A Futures Transaction Fee Is Administratively Feasible
GGD-94-40: Published: Oct 28, 1993. Publicly Released: Oct 28, 1993.
Pursuant to a legislative requirement, GAO reviewed the feasibility of implementing a futures transaction fee to fund additional Commodity Futures Trading Commission (CFTC) enforcement and market surveillance activities, focusing on whether the fee will provide CFTC with additional resources to oversee the futures markets.
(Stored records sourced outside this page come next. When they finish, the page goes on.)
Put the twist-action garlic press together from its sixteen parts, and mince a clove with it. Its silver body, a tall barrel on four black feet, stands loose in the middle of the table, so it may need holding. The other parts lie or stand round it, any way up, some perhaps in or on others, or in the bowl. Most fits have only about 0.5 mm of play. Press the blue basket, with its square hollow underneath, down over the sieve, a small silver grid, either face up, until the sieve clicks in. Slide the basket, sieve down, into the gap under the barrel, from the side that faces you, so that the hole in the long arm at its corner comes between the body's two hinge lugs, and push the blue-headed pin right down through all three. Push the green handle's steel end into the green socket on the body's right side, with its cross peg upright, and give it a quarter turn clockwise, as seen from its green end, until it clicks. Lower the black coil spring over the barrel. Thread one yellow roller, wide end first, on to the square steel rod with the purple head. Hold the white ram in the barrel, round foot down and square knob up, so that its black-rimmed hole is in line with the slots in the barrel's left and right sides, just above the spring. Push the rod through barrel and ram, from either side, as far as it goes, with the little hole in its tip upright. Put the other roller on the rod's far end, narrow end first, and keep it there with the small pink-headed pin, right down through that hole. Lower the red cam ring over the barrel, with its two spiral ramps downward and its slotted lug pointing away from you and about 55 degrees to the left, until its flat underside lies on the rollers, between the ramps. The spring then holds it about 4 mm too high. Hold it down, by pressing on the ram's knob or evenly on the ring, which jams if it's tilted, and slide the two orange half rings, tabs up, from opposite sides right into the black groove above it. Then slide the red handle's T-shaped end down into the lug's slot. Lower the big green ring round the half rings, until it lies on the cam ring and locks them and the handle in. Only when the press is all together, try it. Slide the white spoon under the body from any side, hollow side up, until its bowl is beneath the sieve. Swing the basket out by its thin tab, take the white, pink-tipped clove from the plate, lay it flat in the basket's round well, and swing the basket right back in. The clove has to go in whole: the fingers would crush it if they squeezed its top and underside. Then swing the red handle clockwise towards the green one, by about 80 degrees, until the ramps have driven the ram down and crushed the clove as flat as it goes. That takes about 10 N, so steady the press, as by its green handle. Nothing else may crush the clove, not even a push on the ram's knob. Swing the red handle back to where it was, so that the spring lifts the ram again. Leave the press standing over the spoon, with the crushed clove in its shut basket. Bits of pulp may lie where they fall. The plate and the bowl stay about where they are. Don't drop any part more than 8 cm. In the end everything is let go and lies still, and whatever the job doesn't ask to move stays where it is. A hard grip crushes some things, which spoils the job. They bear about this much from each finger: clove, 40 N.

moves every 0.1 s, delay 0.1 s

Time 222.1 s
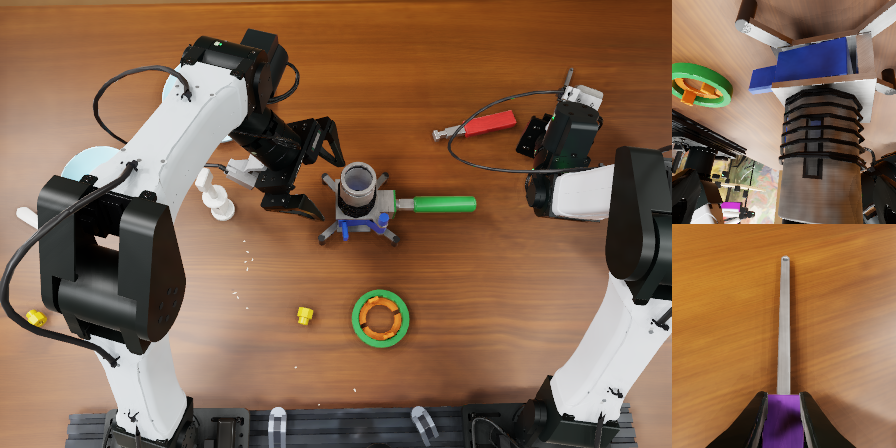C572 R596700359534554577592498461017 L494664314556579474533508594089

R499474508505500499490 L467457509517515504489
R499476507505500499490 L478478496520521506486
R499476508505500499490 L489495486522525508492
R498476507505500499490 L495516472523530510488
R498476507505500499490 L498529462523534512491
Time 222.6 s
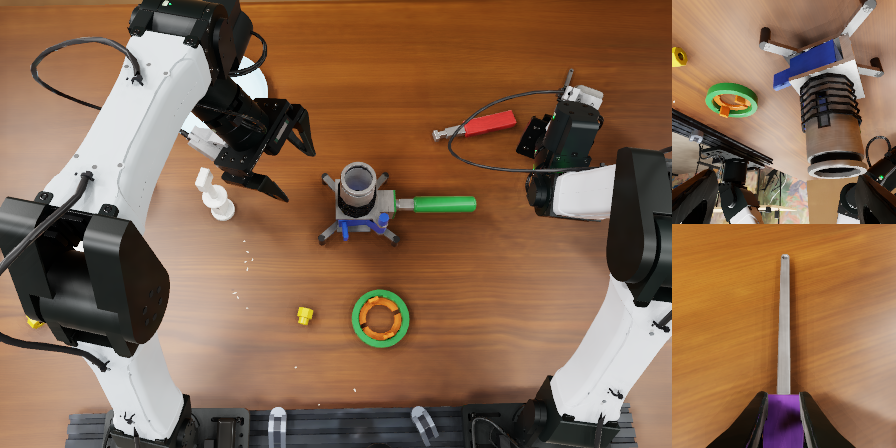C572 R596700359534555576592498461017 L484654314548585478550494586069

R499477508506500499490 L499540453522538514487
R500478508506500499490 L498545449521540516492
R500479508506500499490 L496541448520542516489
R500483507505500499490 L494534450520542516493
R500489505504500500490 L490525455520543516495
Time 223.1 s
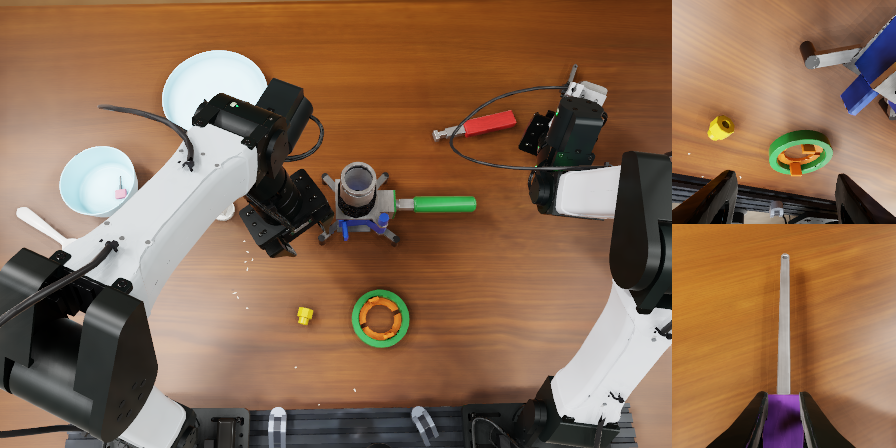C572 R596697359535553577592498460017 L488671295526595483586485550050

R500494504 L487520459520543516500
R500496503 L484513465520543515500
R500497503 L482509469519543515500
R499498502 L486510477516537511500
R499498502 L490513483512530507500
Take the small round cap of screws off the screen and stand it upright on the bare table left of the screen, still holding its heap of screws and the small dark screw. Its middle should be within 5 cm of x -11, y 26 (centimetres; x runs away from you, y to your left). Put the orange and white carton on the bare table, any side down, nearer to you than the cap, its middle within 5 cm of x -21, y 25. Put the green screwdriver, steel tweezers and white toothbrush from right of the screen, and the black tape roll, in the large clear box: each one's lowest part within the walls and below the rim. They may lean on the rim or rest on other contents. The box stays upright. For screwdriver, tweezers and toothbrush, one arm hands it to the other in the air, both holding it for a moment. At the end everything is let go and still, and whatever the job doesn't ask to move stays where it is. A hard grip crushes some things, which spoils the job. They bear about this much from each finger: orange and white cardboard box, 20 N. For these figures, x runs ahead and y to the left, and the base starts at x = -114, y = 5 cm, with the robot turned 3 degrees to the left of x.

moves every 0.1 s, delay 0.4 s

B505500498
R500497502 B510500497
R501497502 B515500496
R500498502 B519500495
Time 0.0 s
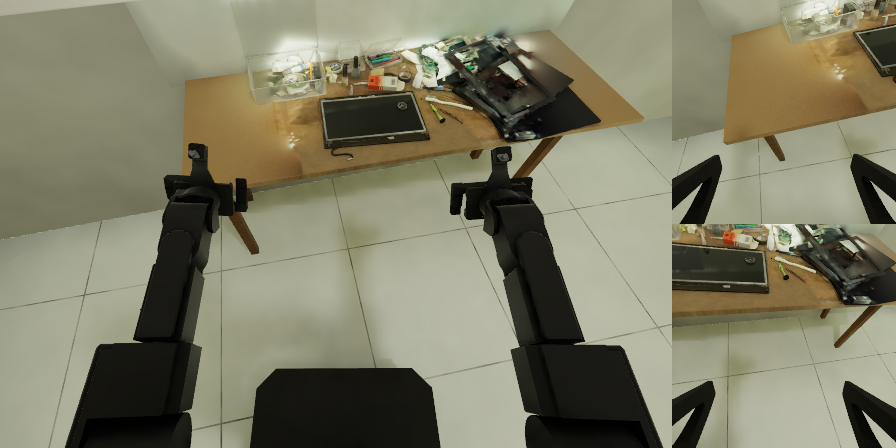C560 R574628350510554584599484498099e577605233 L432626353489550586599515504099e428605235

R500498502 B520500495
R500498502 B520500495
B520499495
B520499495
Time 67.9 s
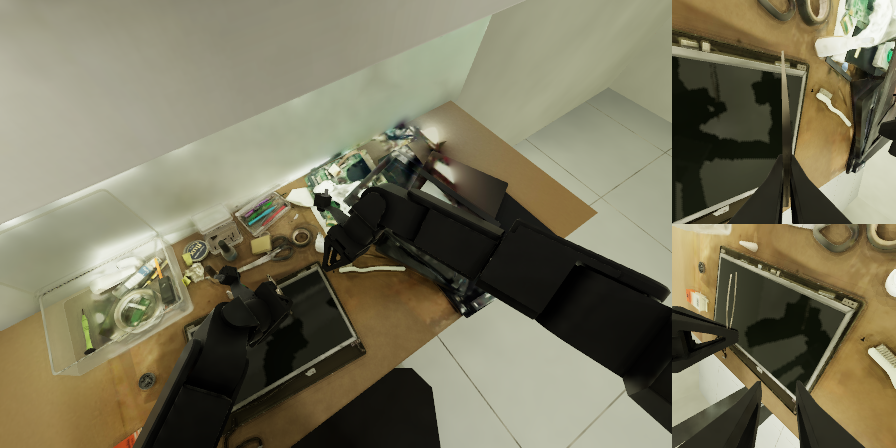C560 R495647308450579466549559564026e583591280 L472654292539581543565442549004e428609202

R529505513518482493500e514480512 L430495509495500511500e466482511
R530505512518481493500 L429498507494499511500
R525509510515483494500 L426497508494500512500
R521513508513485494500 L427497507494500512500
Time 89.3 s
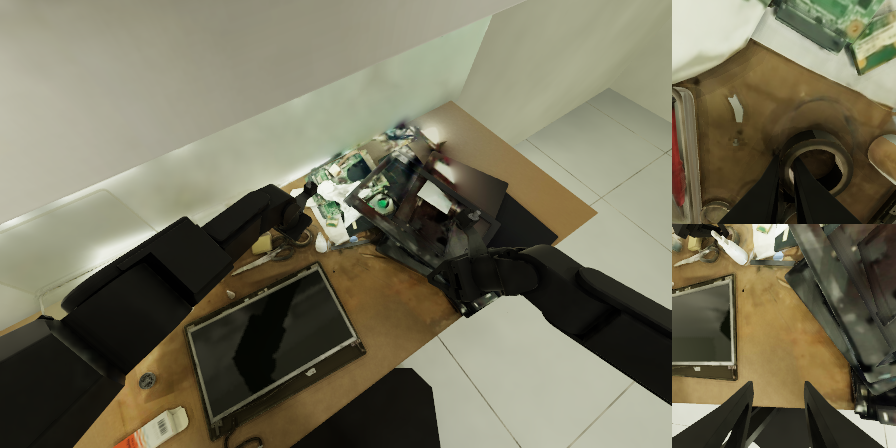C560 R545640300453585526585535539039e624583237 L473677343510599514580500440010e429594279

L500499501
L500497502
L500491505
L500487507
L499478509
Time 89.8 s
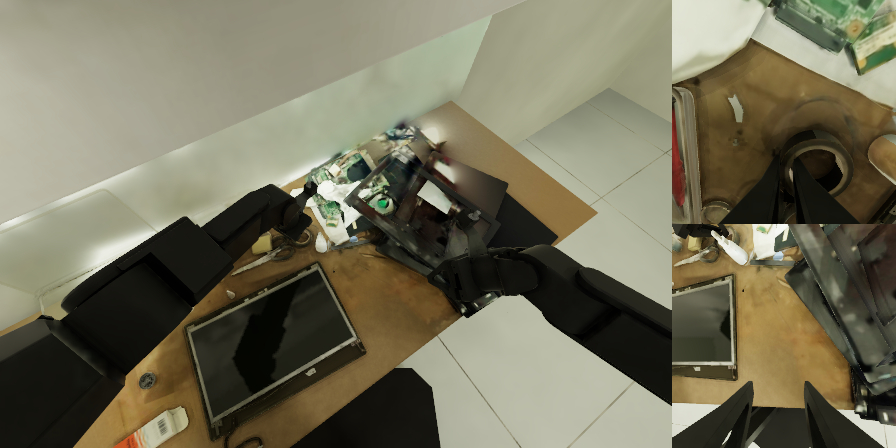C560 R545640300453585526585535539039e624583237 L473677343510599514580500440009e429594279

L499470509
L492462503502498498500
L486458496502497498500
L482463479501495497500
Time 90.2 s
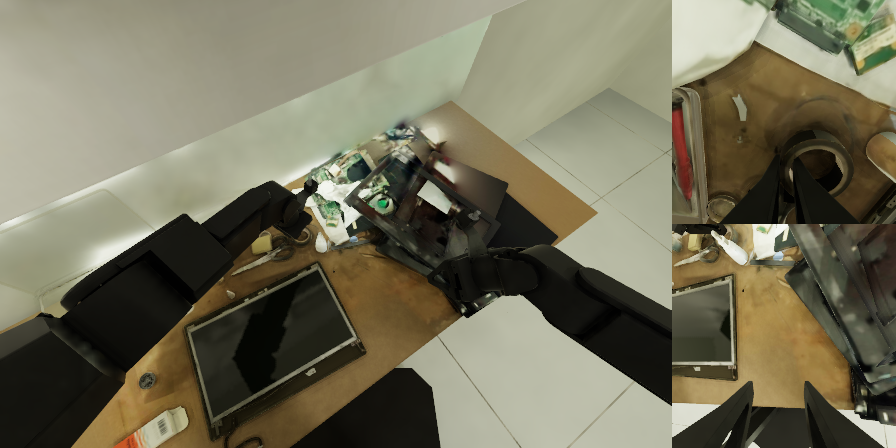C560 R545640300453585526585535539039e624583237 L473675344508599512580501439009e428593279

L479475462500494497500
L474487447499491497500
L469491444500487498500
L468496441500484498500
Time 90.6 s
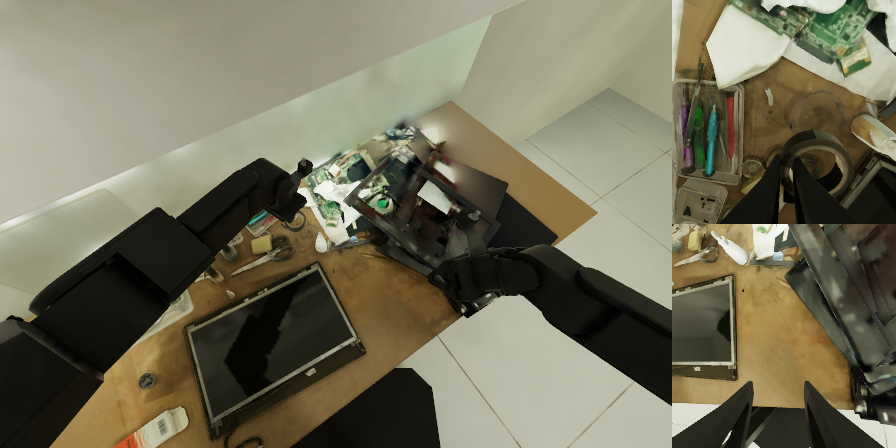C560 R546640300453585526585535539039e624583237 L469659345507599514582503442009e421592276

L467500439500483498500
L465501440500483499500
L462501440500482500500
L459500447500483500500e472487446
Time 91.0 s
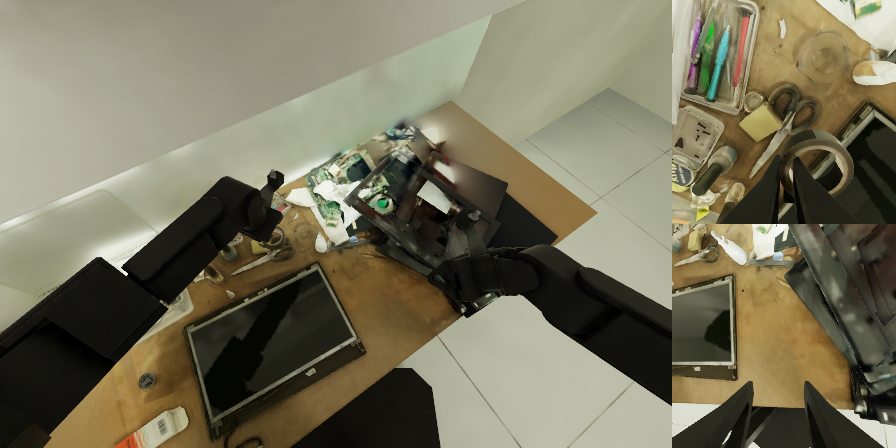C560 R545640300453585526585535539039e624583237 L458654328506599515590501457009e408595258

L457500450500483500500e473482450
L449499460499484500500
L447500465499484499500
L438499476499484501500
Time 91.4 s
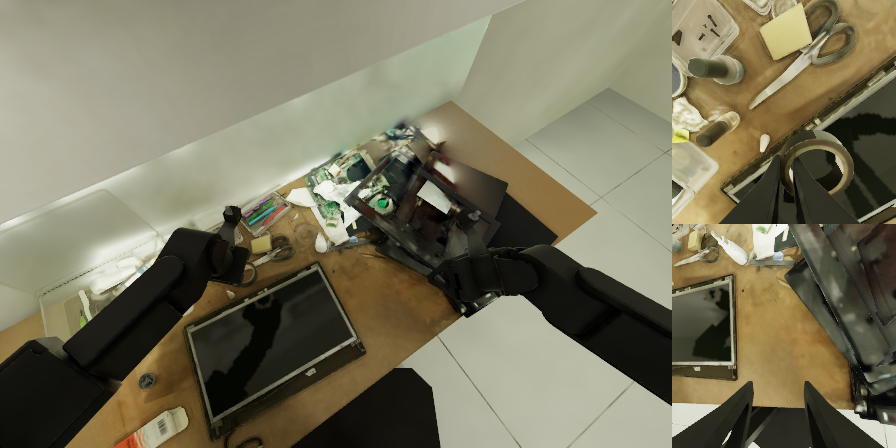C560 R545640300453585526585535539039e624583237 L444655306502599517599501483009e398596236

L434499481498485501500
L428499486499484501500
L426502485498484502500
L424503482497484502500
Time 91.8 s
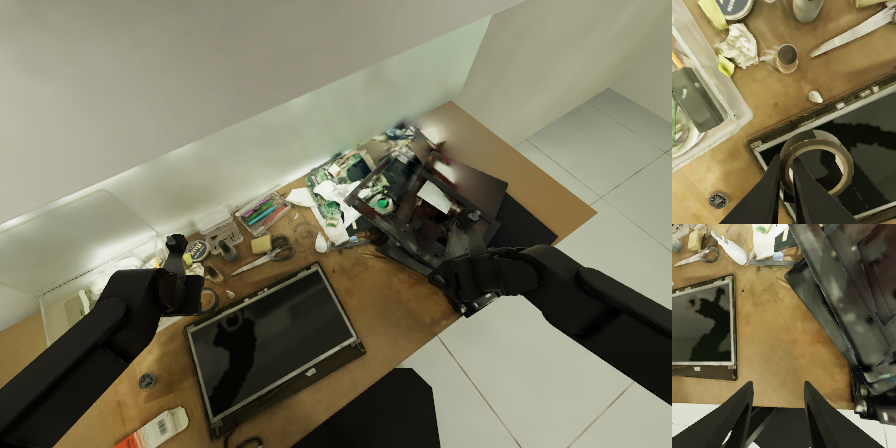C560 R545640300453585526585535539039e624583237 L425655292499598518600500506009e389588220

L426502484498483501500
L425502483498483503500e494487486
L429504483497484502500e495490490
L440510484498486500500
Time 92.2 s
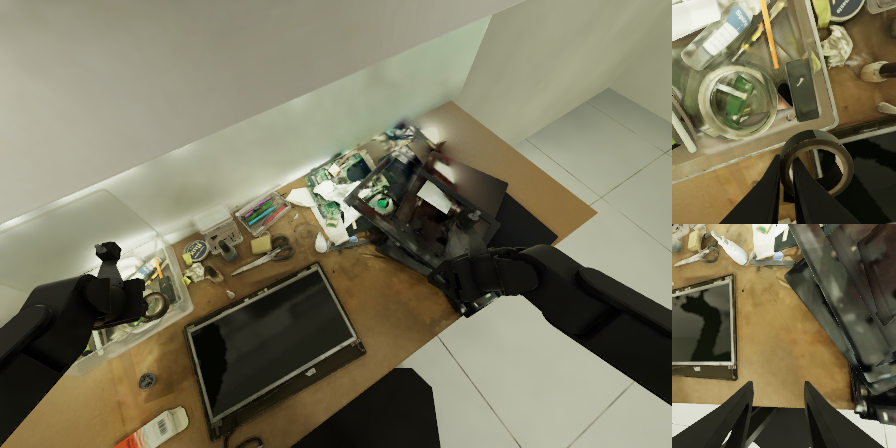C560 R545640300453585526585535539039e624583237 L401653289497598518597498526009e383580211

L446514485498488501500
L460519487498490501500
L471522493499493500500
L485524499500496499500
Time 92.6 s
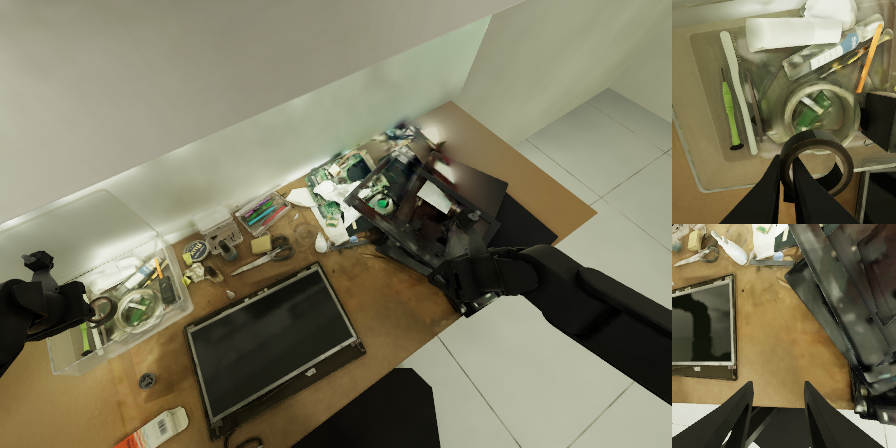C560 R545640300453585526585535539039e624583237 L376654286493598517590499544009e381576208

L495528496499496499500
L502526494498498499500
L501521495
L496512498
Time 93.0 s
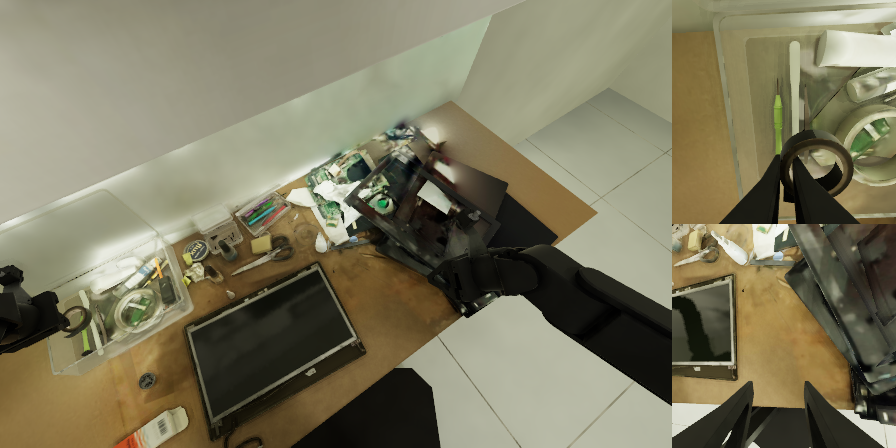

GAO found that: (1) a futures transaction fee is administratively feasible; (2) the cost for implementing a futures transaction fee will be minimal if exchanges collect and remit fees to CFTC; (3) CFTC will need regulations on how to define and administer transactions if a fee is to be implemented; (4) CFTC can use trading volume data to ensure that exchanges remit transaction fees to the Department of the Treasury; (5) factors that could increase implementation costs include requiring exchanges to audit members and take corrective action, vary the fee by type of market user, and complete extensive remittance paperwork; (6) the revenue generated by a futures transaction fee may not provide CFTC with the resources necessary to oversee futures markets unless the funds are specifically earmarked for CFTC oversight activities; (7) CFTC could be at financial risk if it becomes overly reliant on transaction fee revenues; and (8) although CFTC believes that a transaction fee would negatively impact the futures industry, the actual impact could not be determined.